Taking a class on the Historical Jesus to further educate yourself? Good! Listening to the other idiots in your class inflict their uneducated opinions upon you? Bad!
Now before you start calling me a hypocrite, allow me to point out that I have been carefully keeping my opinion in reserve, at least in this class. The reason is that I can’t stand listening to other people’s opinions, so I see no reason to make them listen to mine. I’m there to learn what I can from the teacher and the class materials.
Most of the people in the class are like me, but the few people who are outspoken with their opinions are uniformly stupid. Here’s an example:
Female: Is there any art of Jesus or his immediate family from the first century that we could count as a primary source?
Teacher: Well, technically, no.
Female: Well, how do we know he existed? I mean there’s no evidence that he did.
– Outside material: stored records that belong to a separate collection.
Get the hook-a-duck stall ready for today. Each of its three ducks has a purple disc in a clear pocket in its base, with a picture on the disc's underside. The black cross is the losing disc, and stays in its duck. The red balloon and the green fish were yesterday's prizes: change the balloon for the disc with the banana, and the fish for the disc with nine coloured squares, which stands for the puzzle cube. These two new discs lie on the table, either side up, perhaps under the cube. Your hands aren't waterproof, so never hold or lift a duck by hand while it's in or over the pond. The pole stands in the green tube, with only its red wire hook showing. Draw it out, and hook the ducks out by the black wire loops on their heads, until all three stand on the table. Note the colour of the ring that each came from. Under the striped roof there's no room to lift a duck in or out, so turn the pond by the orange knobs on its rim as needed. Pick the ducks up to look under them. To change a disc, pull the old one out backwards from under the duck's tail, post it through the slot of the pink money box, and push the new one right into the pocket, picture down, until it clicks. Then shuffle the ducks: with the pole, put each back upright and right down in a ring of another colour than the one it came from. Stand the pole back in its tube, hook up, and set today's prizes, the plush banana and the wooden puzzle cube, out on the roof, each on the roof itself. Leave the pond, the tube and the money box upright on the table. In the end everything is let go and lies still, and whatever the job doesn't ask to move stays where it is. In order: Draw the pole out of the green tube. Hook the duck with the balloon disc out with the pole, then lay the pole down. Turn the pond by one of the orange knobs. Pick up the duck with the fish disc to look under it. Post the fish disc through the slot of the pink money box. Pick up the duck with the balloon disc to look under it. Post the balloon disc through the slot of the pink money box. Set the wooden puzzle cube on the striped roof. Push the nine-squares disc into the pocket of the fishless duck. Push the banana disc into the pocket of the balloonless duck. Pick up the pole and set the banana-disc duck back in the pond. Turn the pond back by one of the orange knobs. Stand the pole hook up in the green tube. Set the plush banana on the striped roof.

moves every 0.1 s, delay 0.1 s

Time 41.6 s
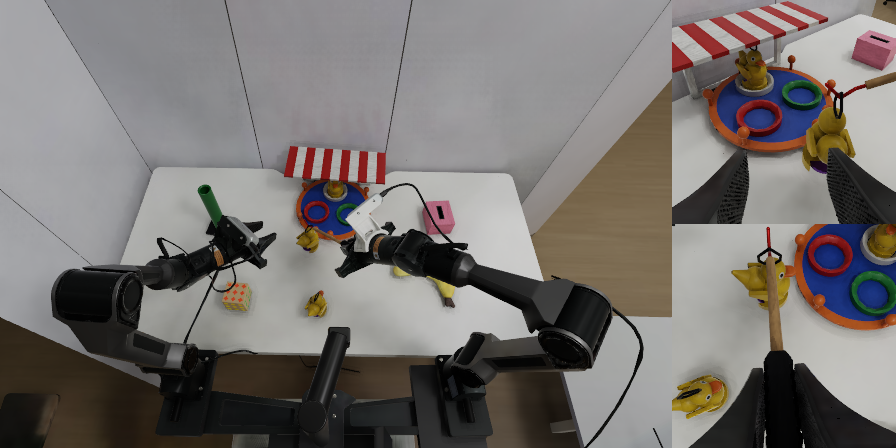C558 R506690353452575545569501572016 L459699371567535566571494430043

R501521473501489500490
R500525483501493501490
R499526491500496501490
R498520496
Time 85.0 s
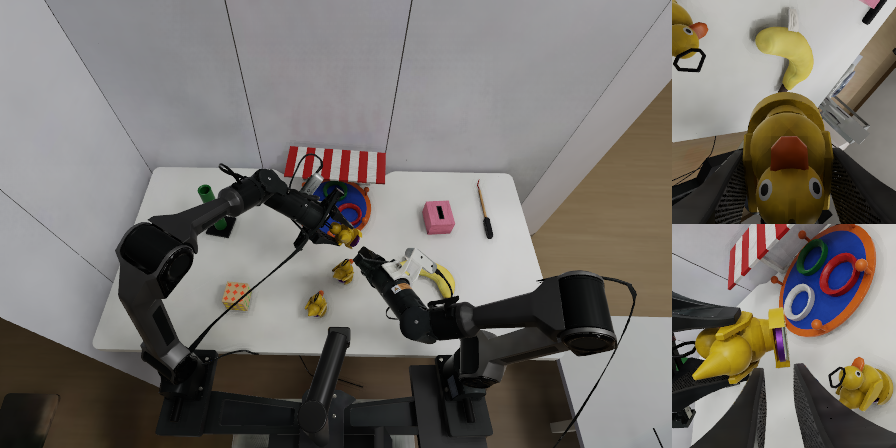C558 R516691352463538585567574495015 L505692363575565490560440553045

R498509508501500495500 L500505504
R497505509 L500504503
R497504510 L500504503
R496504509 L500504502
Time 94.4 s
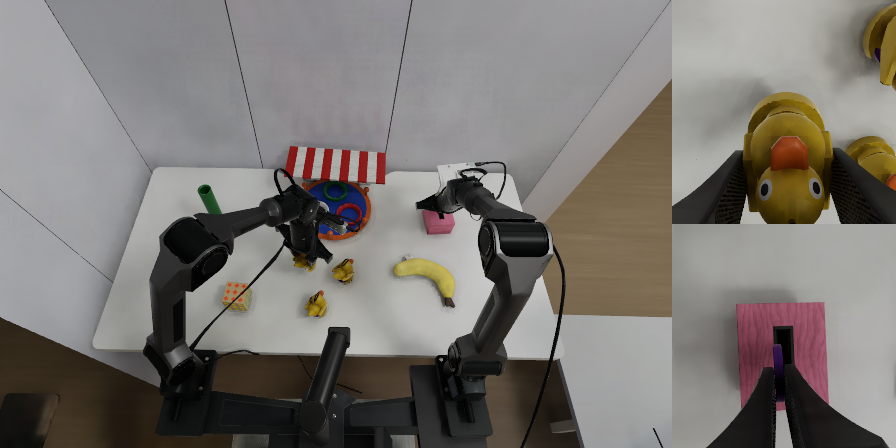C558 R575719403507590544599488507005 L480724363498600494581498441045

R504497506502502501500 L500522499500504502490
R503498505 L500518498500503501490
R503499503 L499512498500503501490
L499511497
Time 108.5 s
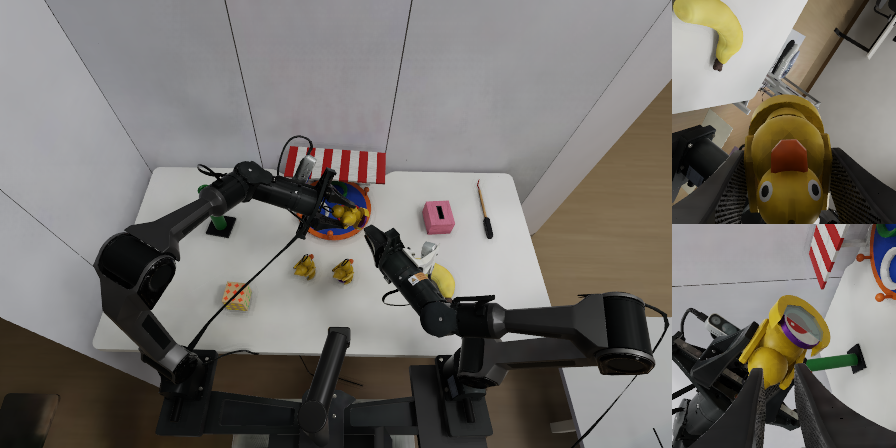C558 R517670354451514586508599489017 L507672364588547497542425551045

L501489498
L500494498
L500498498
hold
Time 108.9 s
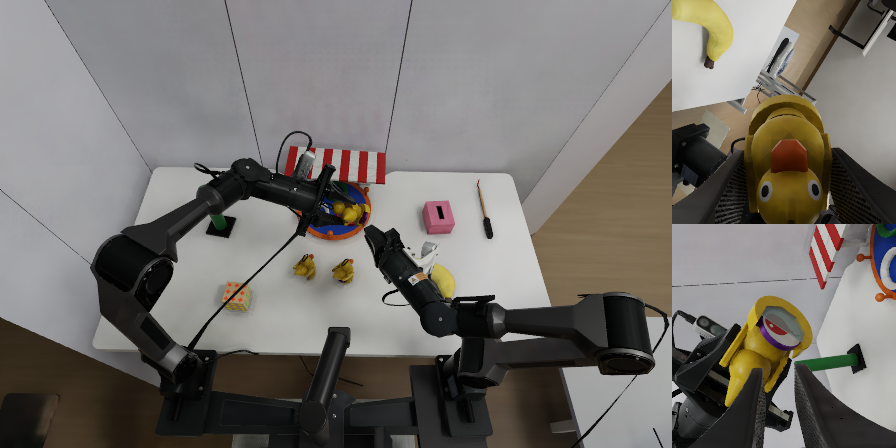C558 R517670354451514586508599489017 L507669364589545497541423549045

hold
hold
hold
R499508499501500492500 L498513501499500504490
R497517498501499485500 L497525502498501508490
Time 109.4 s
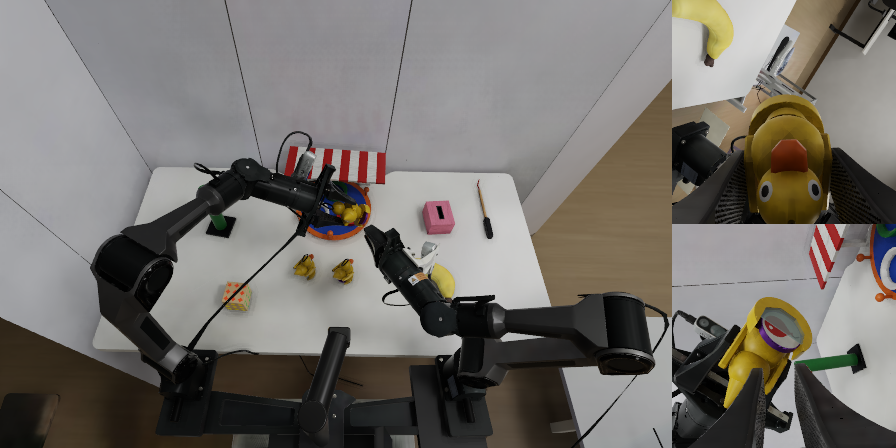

Teacher: There’s a great deal of literary evidence.
Female: But that’s all hear-say! You can’t trust any of it!
Teacher: Well, the same could be said of any historical figure from antiquity. We have as much, in fact, we have more evidence for Jesus than for Socrates or Julius Ceasar.
Female: But Ceasar left a mark!
Several people in class at once: So did Jesus!!
Female: No he didn’t! Ceasar left a permanent mark that we can trace. Jesus is transparent. There’s no artwork or scientific evidence at all! _I_ don’t think he really existed!
She said this last line very proudly, almost snidely, as though she was just waiting for the rest of us to come to this obvious conclusion and abandon our fool’s quest to prove anything at all.
She brought this same subject up three times over a two-hour class, interrupting the lecture each time. We were discussing portrayals of Jesus in artwork, and she was way off-topic. After three weeks in class, Jesus’ historicity is accepted, and we’re only debating what he actually did, not whether he existed.
There are so many holes in her argument that I’m not even going to point them out. I’ll just leave them for the reader to amaze themselves with.
Three days of class left. Then I’m officially graduated and I don’t have to put up with this shit anymore.
Someday, when I’m a college professor, I’m going to include a gag on the list of required materials, and I’ll refuse to lecture until all the students are wearing them.